El exvicepresidente de la Diputación de Valencia declara por el saqueo de la depuradora

El presidente de Emarsa, el gerente de la depuradora de Pinedo y los 17 miembros del consejo de administración cobraban 500 euros como dieta de asistencia a cada reunión. Antes de 2002 los cargos de la empresa no tenían retribución, según declaró este martes el expresidente Enrique Crespo, imputado por el juez Vicente Ríos en el saqueo de al menos 25 millones de euros en la empresa pública, y que comparecía por cuarta vez en el juzgado para responder a preguntas de su abogado.

Crespo declaró este martes que él propuso “cobrar la dieta por asistencia de 500 euros brutos, todos y cada uno de los miembros del consejo sin distinciones”, después de que algunos consejeros dieran la idea de que el presidente y el vicepresidente cobraran más dinero.

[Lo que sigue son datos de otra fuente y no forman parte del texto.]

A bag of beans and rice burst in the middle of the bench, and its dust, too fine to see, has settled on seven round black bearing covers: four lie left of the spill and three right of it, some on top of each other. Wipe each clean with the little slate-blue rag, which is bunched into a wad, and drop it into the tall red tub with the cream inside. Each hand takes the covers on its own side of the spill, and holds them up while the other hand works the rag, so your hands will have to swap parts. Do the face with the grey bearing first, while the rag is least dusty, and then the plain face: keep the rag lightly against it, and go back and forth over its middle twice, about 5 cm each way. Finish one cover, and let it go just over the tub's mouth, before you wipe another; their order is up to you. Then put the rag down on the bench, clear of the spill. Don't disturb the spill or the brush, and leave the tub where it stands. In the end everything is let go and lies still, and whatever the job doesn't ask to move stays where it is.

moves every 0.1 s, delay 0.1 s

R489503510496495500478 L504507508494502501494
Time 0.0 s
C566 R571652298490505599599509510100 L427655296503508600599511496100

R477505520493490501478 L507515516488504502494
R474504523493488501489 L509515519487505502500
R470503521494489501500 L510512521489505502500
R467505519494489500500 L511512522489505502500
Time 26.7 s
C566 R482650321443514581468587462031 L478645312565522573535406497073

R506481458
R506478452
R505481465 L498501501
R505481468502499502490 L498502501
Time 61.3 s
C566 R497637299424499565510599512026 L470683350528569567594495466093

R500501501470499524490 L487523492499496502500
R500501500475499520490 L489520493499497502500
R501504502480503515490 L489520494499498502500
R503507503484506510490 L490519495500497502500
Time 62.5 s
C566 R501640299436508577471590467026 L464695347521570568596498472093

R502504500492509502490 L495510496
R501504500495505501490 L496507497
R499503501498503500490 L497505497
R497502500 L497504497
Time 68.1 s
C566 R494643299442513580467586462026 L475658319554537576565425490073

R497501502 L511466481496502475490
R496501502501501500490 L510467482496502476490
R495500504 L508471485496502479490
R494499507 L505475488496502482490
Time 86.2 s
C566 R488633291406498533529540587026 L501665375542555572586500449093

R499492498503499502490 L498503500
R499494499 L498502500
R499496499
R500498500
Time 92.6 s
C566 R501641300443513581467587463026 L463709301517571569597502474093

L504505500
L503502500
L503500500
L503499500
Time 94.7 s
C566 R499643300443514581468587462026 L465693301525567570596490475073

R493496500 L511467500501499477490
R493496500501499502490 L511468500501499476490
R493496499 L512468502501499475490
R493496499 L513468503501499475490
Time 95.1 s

Preguntado por su abogado por si hubo alguna oposición a la propuesta, Crespo declaró “que no hubo ninguna renuncia ni en el momento de plantear la propuesta ni de aprobar la propuesta ni mucho menos del cobro de las dietas de cada uno de los consejos”. Es más, añadió que “alguno de los consejeros venía a mitad o al final de la reunión con la pretensión de cobrar la dieta sin siquiera preguntar qué es lo que había acontecido o se había aprobado en el seno del consejo”.

En su declaración de este martes ante Ríos, Crespo, que, tras saltar el caso Emarsa, tuvo que dimitir como alcalde de Manises y como vicepresidente de la Diputación de Valencia, negó en todo momento haber participado en la trama que forzó el cierre de Emarsa con un agujero contable de 17 millones de euros. “Nunca he participado en ninguna trama con estas personas por las que se me pregunta ni he participado en ningún sistema delictivo de cualquier otra índole, de forma que no se hubiera entendido que hubiera interpuesto yo la querella si hubiera participado en una trama con ellos pues hubiera querido ocultar cualquier trama con ellos”, declaró.

Crespo dijo desconocer la existencia de facturas falsas. También negó conocer a los representantes de numerosas empresas que facturaron a Emarsa. Y siempre apoyó sus decisiones en que se tomaron con el consentimiento del consejo de administración de la empresa pública.